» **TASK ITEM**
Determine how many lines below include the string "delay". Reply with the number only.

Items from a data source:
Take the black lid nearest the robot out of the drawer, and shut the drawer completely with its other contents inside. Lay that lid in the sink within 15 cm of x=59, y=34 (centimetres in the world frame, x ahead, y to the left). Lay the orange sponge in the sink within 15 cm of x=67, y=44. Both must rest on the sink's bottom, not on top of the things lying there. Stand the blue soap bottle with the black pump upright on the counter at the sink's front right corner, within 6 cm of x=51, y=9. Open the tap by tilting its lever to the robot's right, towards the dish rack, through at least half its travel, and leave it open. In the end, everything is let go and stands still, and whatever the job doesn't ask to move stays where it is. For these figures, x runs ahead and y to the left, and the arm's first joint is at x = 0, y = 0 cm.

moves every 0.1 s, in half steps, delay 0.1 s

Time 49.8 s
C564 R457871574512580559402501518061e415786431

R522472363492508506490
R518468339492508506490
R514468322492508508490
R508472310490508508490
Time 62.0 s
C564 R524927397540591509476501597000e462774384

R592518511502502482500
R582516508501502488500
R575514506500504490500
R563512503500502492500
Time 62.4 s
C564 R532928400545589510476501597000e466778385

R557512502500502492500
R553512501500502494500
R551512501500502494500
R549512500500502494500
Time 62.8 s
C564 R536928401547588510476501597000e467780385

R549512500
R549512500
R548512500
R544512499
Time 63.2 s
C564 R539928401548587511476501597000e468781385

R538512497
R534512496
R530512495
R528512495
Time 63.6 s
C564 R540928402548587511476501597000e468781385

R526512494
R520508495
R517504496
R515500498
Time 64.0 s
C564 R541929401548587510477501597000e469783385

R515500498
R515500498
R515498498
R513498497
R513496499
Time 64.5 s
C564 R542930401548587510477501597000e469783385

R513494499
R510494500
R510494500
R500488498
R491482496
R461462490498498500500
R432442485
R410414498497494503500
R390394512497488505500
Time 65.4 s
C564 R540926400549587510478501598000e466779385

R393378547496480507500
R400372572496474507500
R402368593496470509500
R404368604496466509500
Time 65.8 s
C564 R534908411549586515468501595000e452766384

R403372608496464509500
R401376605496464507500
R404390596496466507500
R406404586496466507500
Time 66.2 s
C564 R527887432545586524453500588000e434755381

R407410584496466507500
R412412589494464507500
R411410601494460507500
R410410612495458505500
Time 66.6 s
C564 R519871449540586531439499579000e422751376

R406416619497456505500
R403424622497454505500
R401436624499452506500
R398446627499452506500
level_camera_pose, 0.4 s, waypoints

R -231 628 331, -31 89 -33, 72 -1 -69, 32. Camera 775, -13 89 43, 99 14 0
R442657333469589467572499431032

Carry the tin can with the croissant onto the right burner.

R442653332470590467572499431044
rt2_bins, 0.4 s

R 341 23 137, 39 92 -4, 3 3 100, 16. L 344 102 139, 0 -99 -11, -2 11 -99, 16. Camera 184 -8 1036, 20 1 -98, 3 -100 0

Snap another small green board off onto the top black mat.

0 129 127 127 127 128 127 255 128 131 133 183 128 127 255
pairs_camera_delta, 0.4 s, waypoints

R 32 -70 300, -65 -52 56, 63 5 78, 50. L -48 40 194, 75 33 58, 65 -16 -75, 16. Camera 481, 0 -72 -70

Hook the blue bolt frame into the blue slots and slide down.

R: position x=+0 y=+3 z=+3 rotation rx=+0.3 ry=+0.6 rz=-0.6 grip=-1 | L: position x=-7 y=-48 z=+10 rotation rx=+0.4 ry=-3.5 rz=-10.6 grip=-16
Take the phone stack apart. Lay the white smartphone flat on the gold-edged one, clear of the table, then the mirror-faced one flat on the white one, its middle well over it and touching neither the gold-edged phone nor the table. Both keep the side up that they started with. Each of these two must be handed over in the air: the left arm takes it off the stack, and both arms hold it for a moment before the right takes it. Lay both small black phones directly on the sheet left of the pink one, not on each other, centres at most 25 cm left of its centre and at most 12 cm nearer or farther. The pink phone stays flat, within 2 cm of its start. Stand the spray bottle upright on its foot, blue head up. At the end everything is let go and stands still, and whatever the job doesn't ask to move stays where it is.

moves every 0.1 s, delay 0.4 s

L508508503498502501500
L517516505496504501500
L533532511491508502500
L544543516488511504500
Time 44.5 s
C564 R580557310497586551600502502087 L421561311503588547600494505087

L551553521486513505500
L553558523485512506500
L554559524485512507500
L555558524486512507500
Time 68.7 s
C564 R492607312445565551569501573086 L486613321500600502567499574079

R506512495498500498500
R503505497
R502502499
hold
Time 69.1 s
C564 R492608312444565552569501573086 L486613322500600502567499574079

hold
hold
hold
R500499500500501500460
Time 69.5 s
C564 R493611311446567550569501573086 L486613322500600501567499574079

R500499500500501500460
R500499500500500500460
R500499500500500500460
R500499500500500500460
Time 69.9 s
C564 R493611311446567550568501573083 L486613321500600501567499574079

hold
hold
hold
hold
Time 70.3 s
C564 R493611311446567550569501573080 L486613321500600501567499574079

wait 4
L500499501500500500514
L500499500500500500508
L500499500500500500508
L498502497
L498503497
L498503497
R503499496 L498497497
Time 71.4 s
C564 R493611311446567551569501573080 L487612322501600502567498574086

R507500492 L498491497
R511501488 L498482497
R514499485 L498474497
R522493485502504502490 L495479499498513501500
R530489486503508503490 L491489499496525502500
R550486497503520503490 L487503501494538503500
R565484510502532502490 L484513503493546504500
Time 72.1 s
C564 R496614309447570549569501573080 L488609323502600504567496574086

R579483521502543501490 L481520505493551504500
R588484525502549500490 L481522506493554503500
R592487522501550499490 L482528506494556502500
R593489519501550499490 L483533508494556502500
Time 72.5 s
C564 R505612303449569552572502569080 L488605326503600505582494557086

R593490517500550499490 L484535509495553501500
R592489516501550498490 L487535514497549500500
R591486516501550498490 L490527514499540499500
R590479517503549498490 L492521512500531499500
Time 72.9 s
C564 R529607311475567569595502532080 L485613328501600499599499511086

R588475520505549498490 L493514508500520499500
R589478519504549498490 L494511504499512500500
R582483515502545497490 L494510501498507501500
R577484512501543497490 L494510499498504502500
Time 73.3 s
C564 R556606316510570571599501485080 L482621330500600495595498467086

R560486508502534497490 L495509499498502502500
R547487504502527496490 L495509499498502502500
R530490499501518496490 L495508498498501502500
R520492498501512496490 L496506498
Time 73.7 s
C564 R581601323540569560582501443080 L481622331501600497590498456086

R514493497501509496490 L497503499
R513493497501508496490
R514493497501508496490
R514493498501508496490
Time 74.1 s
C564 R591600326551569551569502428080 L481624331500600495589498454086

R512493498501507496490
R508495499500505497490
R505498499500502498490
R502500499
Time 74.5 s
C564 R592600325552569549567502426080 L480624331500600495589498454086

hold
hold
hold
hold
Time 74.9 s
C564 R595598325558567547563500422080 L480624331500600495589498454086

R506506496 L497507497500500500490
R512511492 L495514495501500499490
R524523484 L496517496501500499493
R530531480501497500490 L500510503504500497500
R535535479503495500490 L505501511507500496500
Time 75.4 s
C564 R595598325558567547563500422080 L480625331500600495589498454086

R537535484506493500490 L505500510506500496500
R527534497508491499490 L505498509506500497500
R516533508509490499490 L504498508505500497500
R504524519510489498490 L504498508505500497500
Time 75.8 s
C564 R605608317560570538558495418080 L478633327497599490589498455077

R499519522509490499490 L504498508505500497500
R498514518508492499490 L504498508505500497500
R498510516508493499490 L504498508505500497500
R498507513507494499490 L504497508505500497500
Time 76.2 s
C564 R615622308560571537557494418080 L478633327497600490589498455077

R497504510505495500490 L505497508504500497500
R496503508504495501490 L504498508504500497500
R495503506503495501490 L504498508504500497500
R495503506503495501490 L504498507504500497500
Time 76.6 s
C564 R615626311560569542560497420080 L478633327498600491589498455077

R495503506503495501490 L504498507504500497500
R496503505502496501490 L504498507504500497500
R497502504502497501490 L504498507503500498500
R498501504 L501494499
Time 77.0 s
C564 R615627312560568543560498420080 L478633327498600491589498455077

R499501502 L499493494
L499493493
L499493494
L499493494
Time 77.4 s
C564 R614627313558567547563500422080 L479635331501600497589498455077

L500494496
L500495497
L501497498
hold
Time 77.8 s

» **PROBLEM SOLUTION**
2